Due to its remoteness from regular urban development, the territory of the Lychakiv cemetery could expand. In 1804 and 1808, several adjacent plots of land were purchased to increase the territory. The cemetery was not properly looked at at the beginning. However, during the subsequent expansion in 1856, university botanist Karl Bauer was invited to compile it, who, in collaboration with the head of the cemetery, Titus Thurzhevsky, organized the territory, designed alleys and paths and provided the cemetery with a parkland character.

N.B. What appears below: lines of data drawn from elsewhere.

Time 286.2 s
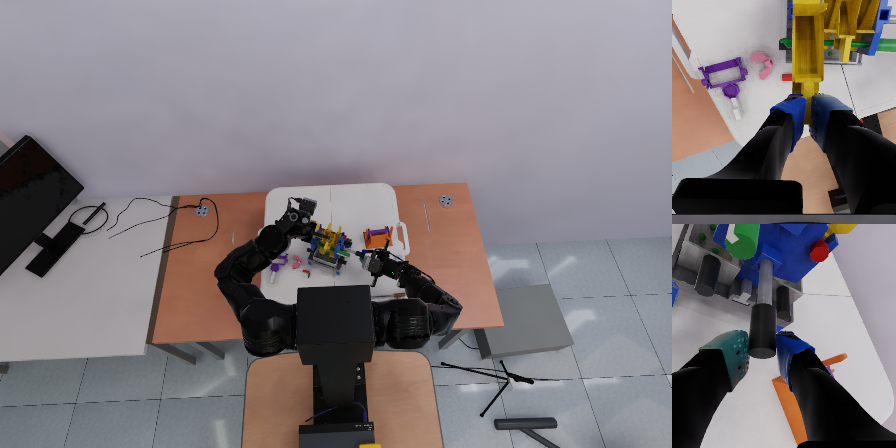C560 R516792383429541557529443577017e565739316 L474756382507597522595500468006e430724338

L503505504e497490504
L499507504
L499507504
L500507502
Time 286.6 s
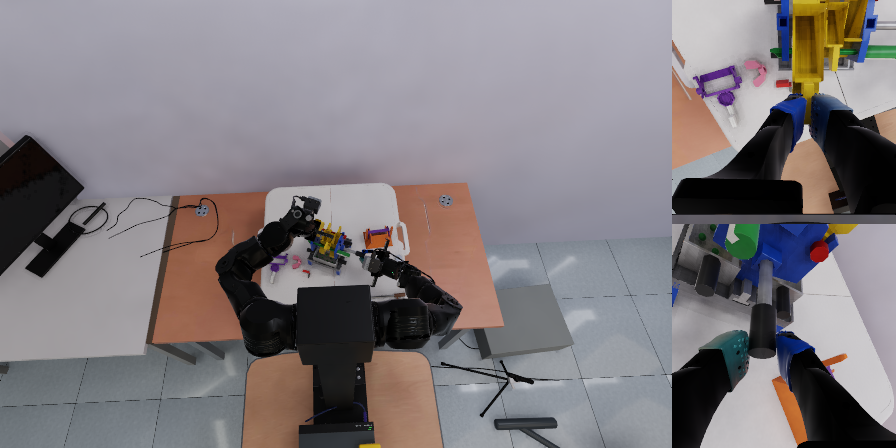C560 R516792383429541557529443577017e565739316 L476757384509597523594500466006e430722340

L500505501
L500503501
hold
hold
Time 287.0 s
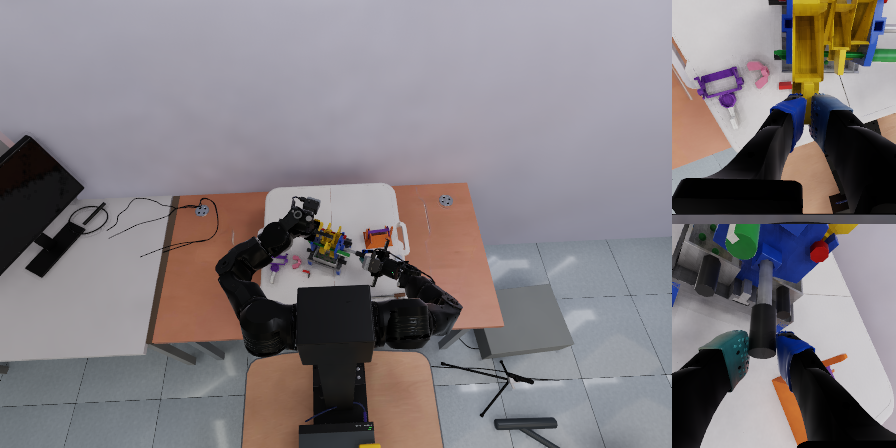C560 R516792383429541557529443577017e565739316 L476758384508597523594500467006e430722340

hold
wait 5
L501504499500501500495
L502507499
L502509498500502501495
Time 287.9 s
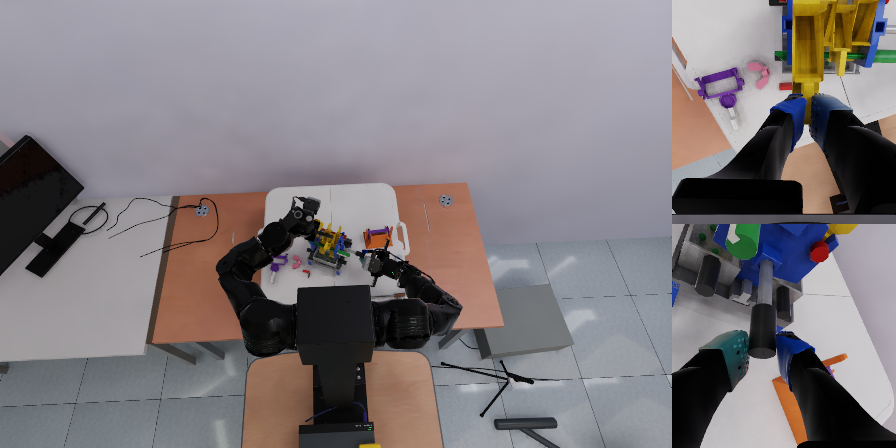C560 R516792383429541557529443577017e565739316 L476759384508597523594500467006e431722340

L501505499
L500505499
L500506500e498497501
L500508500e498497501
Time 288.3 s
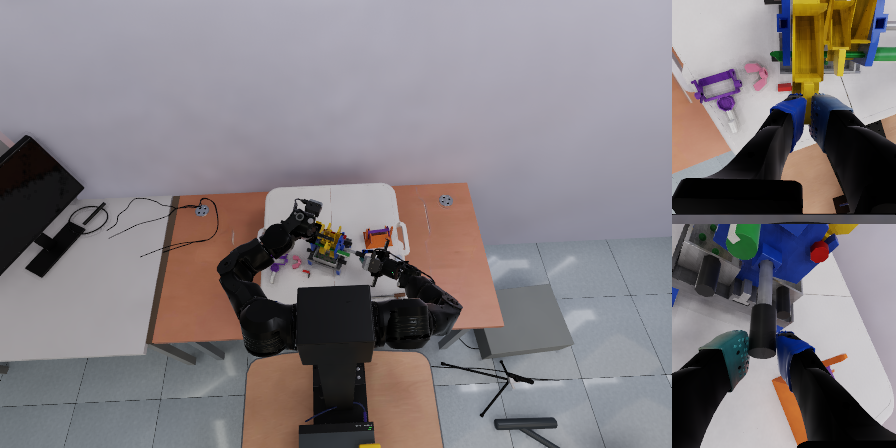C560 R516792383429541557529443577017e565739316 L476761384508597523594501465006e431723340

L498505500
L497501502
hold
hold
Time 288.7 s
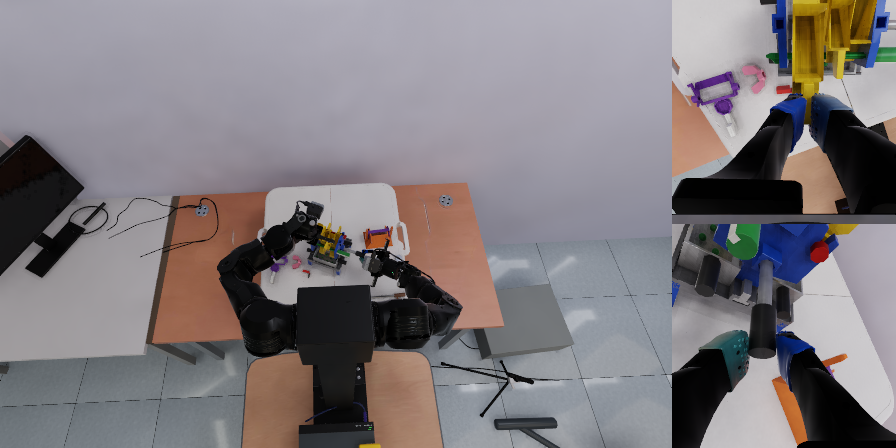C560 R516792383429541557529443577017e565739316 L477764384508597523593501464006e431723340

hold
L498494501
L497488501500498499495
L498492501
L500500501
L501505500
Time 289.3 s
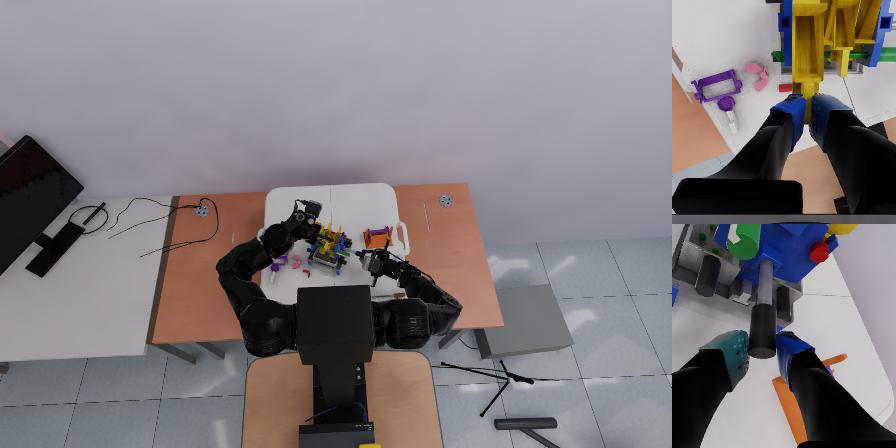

Today the Lychakiv Cemetery is one of the most famous necropolises in Europe. On July 10, 1990, by resolution of the Lviv City Council, the territory of the Lychakiv cemetery became a historical and cultural reserve of local significance. In 1991, the military cemetery Hill of Glory was included in its structure.

Lychakiv Cemetery is the burial place of many prominent personalities.

In the north-eastern part of the cemetery, on field No. 45, the deputy chairman of the Ukrainian Central Rada, professor of the Lviv Polytechnic Nikolai Shrag is buried, on field No. 64 - the grave of the USS and UGA Hornets, historian, writer Elena Stepanovna; Church historians Fr. are buried nearby. Aurelian Andrukhovich, Fr. R.Lukan and Fr. T. Kostruba. In field No. 82, the only grave preserved from burials in the destroyed military cemetery of the Austro-Hungarian army. Vladimir Grebenyak, an archaeologist, anthropologist, and active member of the NOS, is buried there. In the northwestern part of the cemetery, on field No. 59, the biochemist Stepan Grzhitsky, the mathematician Miron Zaritsky, the artist Alexey Novakovsky, the ethnographer Vladimir Shukhevych are buried, on the field No. 60a - the writer Vasily Lukich (Levitsky) and the director of the academic gymnasium Ilya Kokorudza. The artist Stefania Gebus-Baranetskaya is buried nearby on field No. 61.

To the left of the main entrance is field No. 1, which is from the end. XIX century was considered a pantheon of honored Lviv residents. Here, in the tomb of the Svachinsky family, the initial burial of Ivan Franko was located - after 5 years, the coffin with his ashes was transferred to a separate grave, on which a monument to him was built in 1933. Buried in field No. 1 are Ukrainian writers Andrey Voloshchak, Vladimir Grzhitsky, Vasily Pachovsky, Grigory Tyutyunnik, Pyotr Karmansky, Pyotr Kozlanyuk, Pyotr Ingulsky, Mikhail Yatskov, Stepan-Yuriy Maslyak, artists Ivan Trush, Osip Kurilas, V. Savin, sculptor Ivan Severa , social and political figures Emelyan Ogonovsky, A. Markov, Roman Sushko, Olga Tsipanovska, Nikolai Golubets, academician Mikhail Voznyak, professor Stepan Shchurat, architects Ivan Bagensky, Adam Kurillo, Henryk Shvedsky-Vinetsky. On the adjacent field No. 59 are the graves of the historian Ivan Kripyakevich and the writer Irina Vilde.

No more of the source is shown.